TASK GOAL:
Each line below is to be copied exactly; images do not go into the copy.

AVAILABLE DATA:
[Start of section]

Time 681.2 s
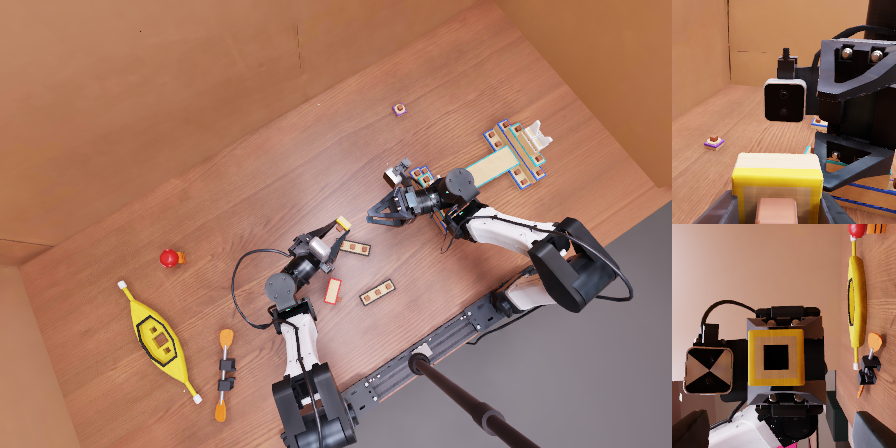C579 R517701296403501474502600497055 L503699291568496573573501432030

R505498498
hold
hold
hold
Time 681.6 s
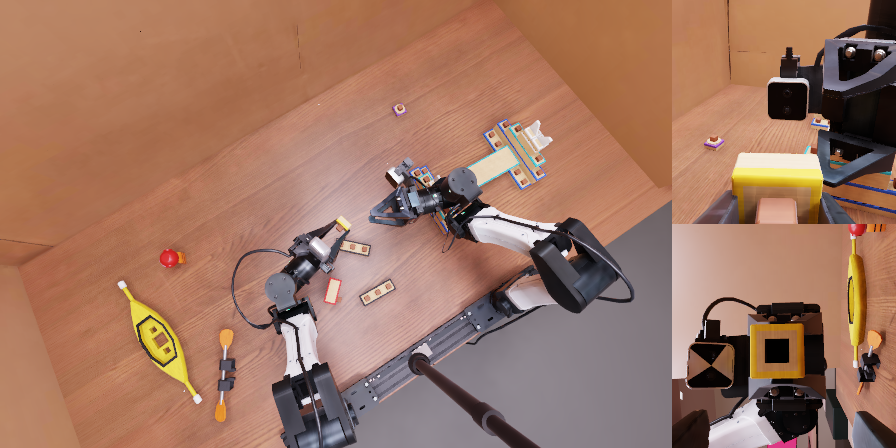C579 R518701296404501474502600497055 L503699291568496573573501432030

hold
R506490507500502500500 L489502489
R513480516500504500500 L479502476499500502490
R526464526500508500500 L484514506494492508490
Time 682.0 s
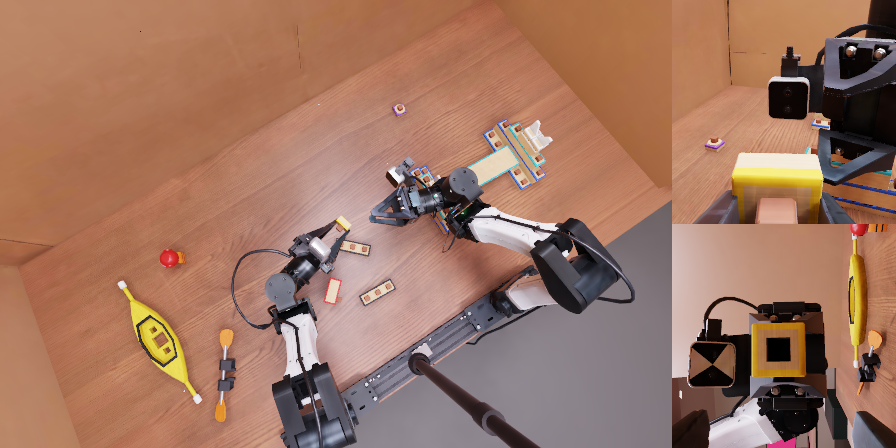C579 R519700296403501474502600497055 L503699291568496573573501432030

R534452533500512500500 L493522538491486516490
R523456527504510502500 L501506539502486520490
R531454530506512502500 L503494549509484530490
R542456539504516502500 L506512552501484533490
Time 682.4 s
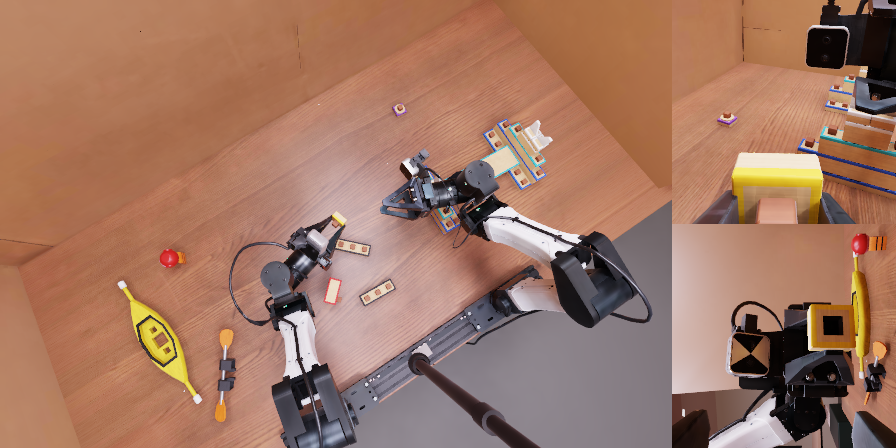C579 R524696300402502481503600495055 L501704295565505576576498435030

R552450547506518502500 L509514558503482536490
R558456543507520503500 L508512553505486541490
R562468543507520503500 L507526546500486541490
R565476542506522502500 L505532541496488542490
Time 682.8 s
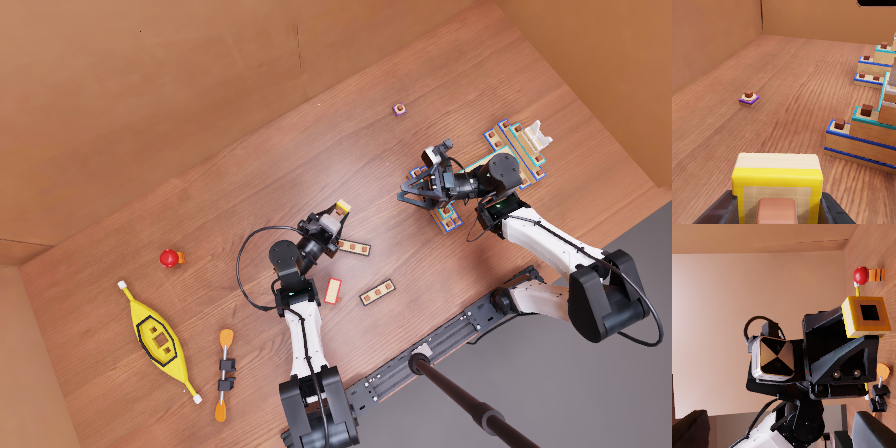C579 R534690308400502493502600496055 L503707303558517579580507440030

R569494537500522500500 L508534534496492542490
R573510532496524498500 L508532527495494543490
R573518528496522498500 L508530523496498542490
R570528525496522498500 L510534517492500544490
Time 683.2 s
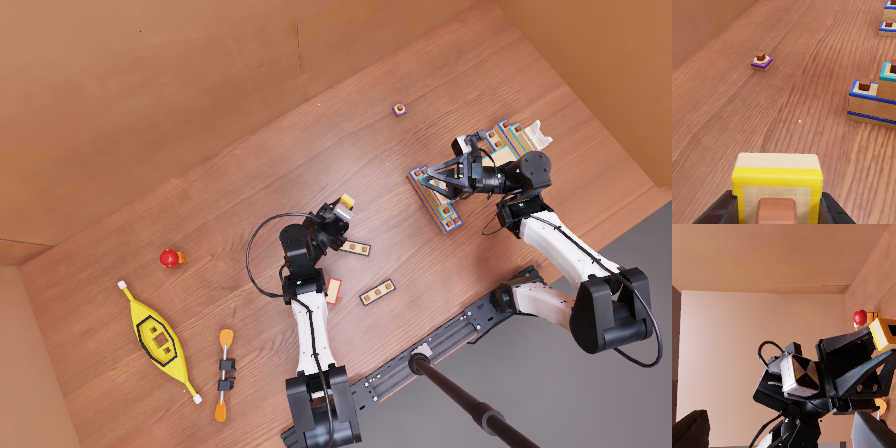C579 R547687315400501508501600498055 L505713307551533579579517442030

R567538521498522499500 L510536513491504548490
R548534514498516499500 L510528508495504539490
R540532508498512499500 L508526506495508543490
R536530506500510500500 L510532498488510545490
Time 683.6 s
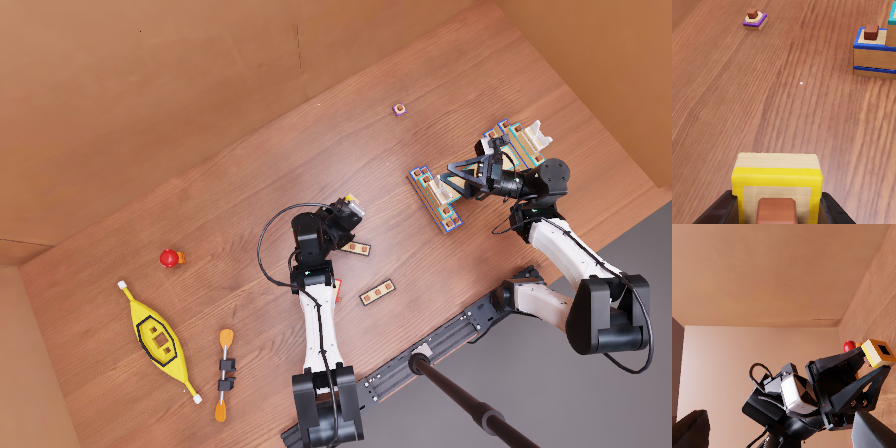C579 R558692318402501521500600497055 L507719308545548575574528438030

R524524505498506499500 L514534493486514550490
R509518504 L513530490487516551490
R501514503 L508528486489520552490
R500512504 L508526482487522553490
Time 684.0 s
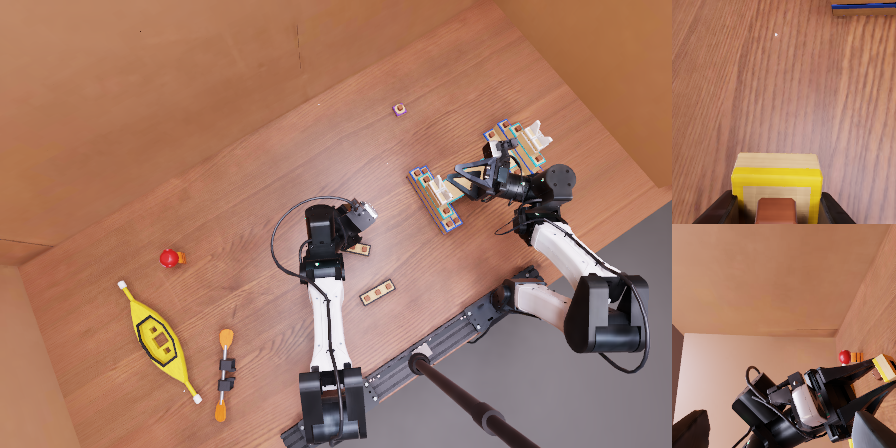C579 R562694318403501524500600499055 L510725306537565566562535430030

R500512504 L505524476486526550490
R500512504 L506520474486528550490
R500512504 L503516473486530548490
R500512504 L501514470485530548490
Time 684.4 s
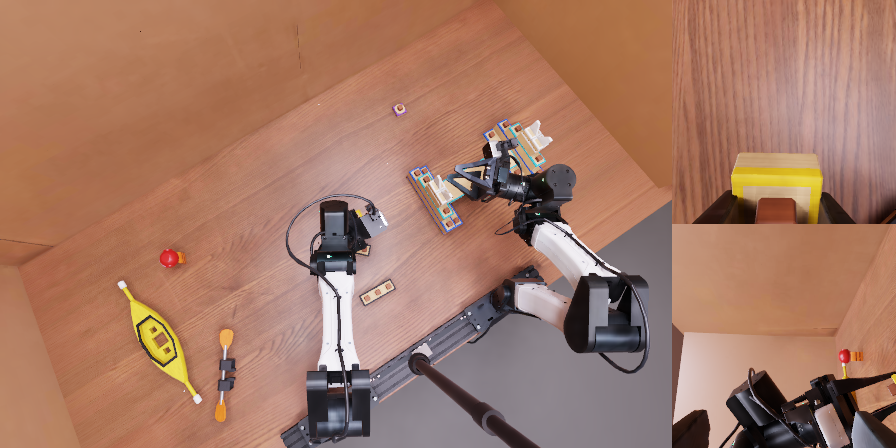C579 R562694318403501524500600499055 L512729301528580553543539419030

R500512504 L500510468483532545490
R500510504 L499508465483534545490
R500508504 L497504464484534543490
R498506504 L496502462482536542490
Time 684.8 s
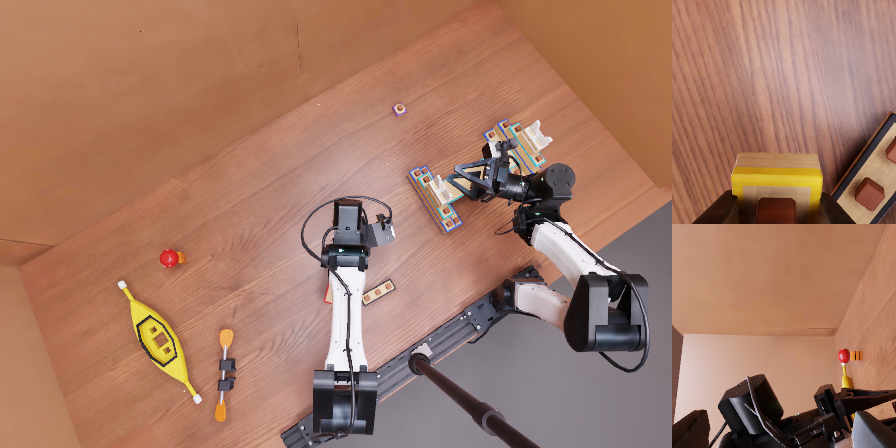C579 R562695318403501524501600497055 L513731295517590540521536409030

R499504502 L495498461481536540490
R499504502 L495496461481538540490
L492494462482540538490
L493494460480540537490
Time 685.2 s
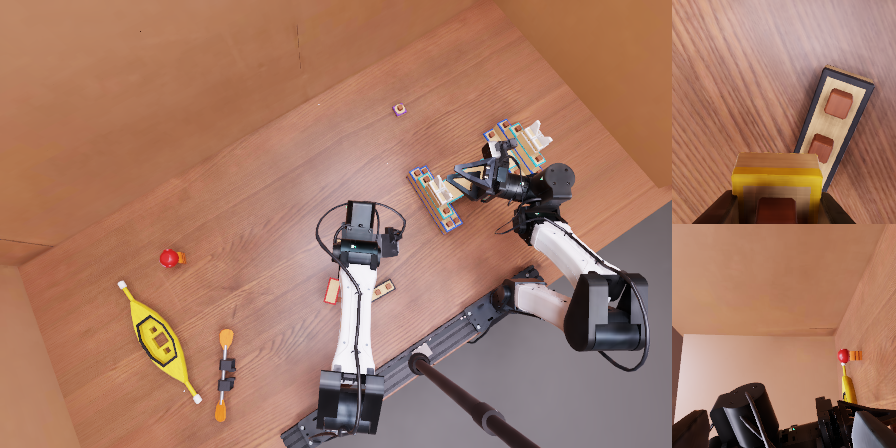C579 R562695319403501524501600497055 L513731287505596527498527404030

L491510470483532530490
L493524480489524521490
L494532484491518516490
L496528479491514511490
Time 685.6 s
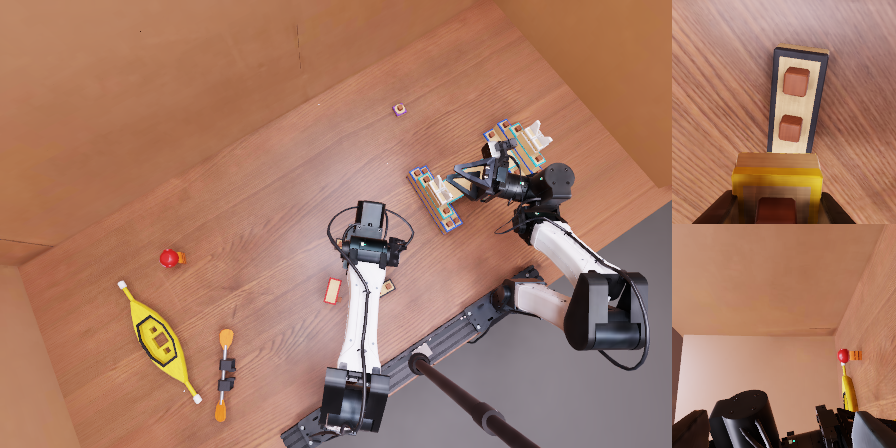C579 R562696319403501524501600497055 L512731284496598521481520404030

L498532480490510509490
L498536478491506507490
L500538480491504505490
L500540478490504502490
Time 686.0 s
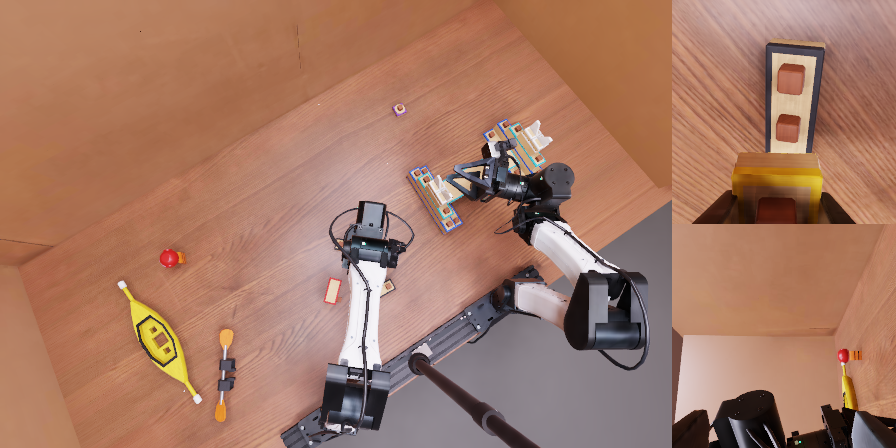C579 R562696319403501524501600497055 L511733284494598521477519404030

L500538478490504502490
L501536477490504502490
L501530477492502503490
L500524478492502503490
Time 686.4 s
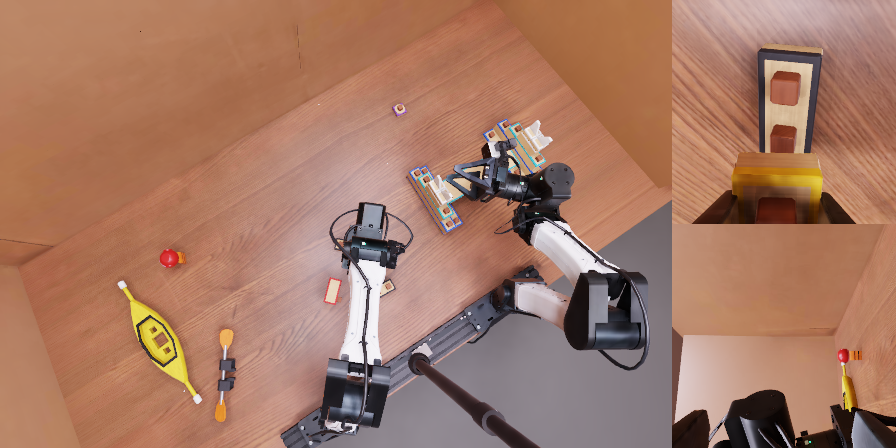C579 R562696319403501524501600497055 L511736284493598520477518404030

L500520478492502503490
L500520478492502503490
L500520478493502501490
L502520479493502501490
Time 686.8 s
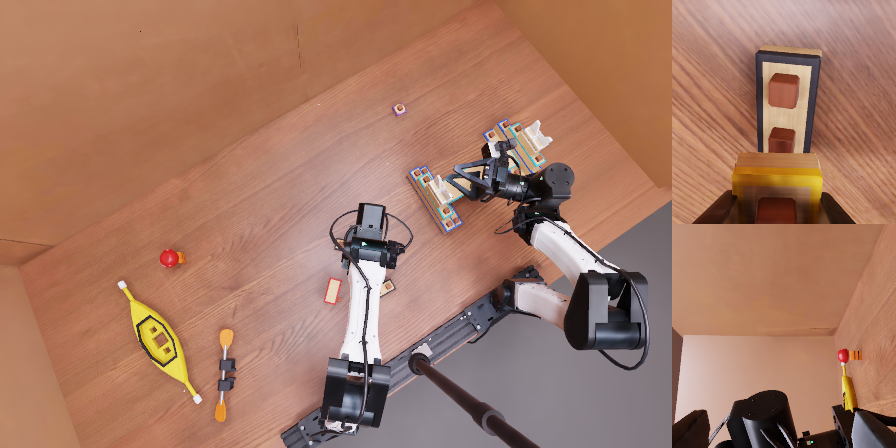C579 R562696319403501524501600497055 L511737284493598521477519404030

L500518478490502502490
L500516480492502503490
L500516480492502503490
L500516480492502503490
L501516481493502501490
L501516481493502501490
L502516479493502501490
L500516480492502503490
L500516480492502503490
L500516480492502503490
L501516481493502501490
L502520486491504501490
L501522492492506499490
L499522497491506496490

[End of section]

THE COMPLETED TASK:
Time 681.2 s
C579 R517701296403501474502600497055 L503699291568496573573501432030

R505498498
hold
hold
hold
Time 681.6 s
C579 R518701296404501474502600497055 L503699291568496573573501432030

hold
R506490507500502500500 L489502489
R513480516500504500500 L479502476499500502490
R526464526500508500500 L484514506494492508490
Time 682.0 s
C579 R519700296403501474502600497055 L503699291568496573573501432030

R534452533500512500500 L493522538491486516490
R523456527504510502500 L501506539502486520490
R531454530506512502500 L503494549509484530490
R542456539504516502500 L506512552501484533490
Time 682.4 s
C579 R524696300402502481503600495055 L501704295565505576576498435030

R552450547506518502500 L509514558503482536490
R558456543507520503500 L508512553505486541490
R562468543507520503500 L507526546500486541490
R565476542506522502500 L505532541496488542490
Time 682.8 s
C579 R534690308400502493502600496055 L503707303558517579580507440030

R569494537500522500500 L508534534496492542490
R573510532496524498500 L508532527495494543490
R573518528496522498500 L508530523496498542490
R570528525496522498500 L510534517492500544490
Time 683.2 s
C579 R547687315400501508501600498055 L505713307551533579579517442030

R567538521498522499500 L510536513491504548490
R548534514498516499500 L510528508495504539490
R540532508498512499500 L508526506495508543490
R536530506500510500500 L510532498488510545490
Time 683.6 s
C579 R558692318402501521500600497055 L507719308545548575574528438030

R524524505498506499500 L514534493486514550490
R509518504 L513530490487516551490
R501514503 L508528486489520552490
R500512504 L508526482487522553490
Time 684.0 s
C579 R562694318403501524500600499055 L510725306537565566562535430030

R500512504 L505524476486526550490
R500512504 L506520474486528550490
R500512504 L503516473486530548490
R500512504 L501514470485530548490
Time 684.4 s
C579 R562694318403501524500600499055 L512729301528580553543539419030

R500512504 L500510468483532545490
R500510504 L499508465483534545490
R500508504 L497504464484534543490
R498506504 L496502462482536542490
Time 684.8 s
C579 R562695318403501524501600497055 L513731295517590540521536409030

R499504502 L495498461481536540490
R499504502 L495496461481538540490
L492494462482540538490
L493494460480540537490
Time 685.2 s
C579 R562695319403501524501600497055 L513731287505596527498527404030

L491510470483532530490
L493524480489524521490
L494532484491518516490
L496528479491514511490
Time 685.6 s
C579 R562696319403501524501600497055 L512731284496598521481520404030

L498532480490510509490
L498536478491506507490
L500538480491504505490
L500540478490504502490
Time 686.0 s
C579 R562696319403501524501600497055 L511733284494598521477519404030

L500538478490504502490
L501536477490504502490
L501530477492502503490
L500524478492502503490
Time 686.4 s
C579 R562696319403501524501600497055 L511736284493598520477518404030

L500520478492502503490
L500520478492502503490
L500520478493502501490
L502520479493502501490
Time 686.8 s
C579 R562696319403501524501600497055 L511737284493598521477519404030

L500518478490502502490
L500516480492502503490
L500516480492502503490
L500516480492502503490
L501516481493502501490
L501516481493502501490
L502516479493502501490
L500516480492502503490
L500516480492502503490
L500516480492502503490
L501516481493502501490
L502520486491504501490
L501522492492506499490
L499522497491506496490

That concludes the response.